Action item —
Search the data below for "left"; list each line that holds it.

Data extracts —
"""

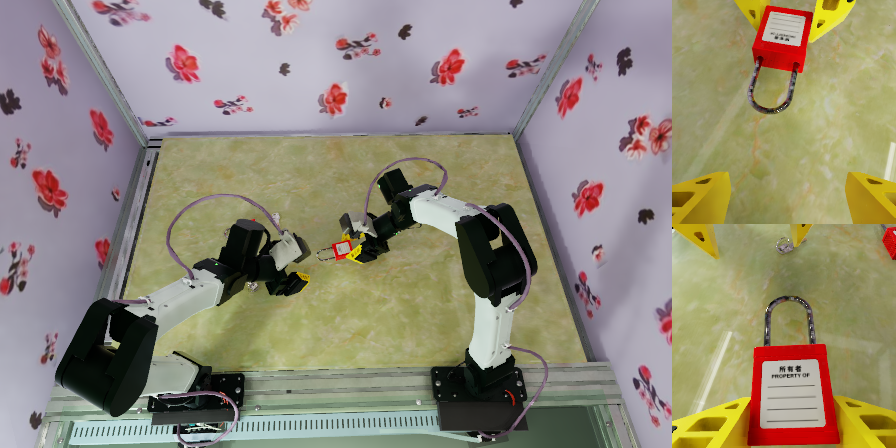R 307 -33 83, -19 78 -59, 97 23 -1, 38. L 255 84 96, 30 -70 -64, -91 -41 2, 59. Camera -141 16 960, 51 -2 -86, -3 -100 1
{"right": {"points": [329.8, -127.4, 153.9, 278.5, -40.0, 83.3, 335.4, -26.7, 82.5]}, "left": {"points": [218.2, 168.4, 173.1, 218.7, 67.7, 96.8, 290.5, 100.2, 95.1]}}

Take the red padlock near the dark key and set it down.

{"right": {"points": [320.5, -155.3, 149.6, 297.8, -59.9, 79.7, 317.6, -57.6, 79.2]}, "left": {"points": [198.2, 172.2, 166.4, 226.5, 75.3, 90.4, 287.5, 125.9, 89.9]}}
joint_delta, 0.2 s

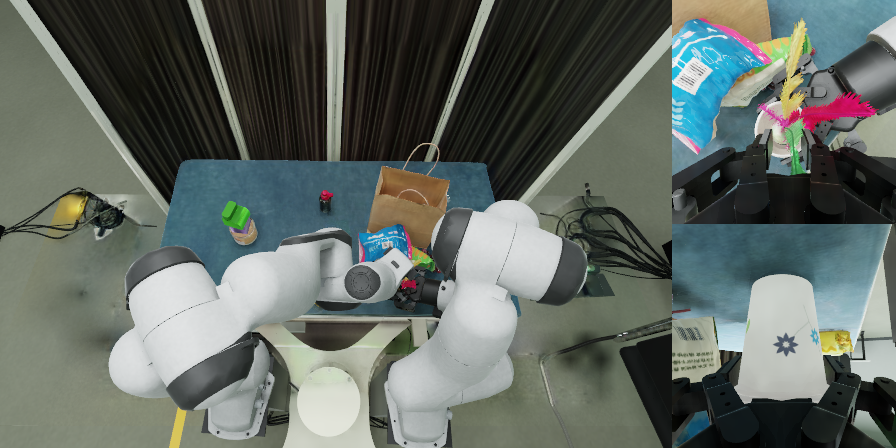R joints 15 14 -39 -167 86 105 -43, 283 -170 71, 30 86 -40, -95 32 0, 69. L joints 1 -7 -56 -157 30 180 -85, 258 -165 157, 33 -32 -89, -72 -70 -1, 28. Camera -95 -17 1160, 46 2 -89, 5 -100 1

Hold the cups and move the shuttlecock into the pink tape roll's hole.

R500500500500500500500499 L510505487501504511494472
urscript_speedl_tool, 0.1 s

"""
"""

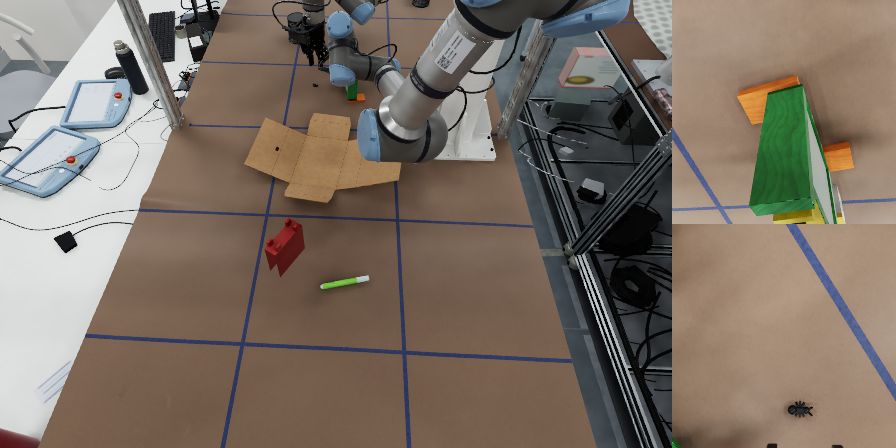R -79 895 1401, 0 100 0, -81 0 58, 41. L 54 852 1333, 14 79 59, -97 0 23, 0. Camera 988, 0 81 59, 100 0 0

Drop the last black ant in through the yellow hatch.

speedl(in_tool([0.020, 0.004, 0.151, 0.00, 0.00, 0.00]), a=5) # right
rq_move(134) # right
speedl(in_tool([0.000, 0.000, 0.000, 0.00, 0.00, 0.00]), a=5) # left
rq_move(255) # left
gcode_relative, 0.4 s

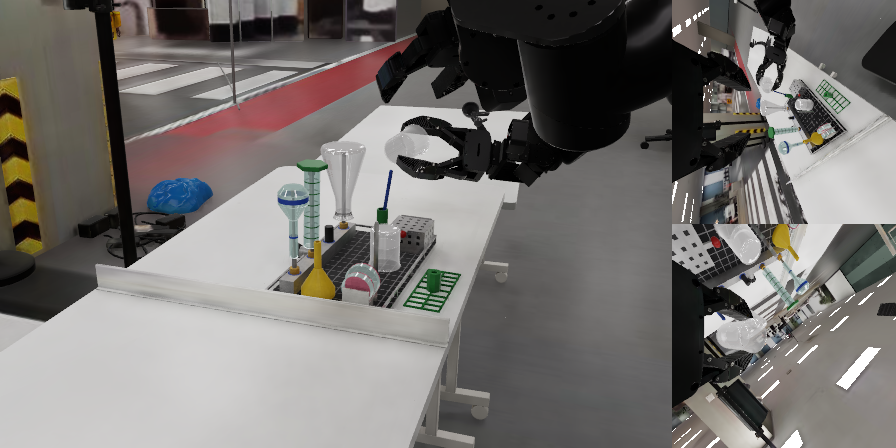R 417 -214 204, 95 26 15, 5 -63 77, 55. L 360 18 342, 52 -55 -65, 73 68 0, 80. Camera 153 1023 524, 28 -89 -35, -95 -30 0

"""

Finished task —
{"right": {"points": [329.8, -127.4, 153.9, 278.5, -40.0, 83.3, 335.4, -26.7, 82.5]}, "left": {"points": [218.2, 168.4, 173.1, 218.7, 67.7, 96.8, 290.5, 100.2, 95.1]}}
{"right": {"points": [320.5, -155.3, 149.6, 297.8, -59.9, 79.7, 317.6, -57.6, 79.2]}, "left": {"points": [198.2, 172.2, 166.4, 226.5, 75.3, 90.4, 287.5, 125.9, 89.9]}}
speedl(in_tool([0.000, 0.000, 0.000, 0.00, 0.00, 0.00]), a=5) # left
rq_move(255) # left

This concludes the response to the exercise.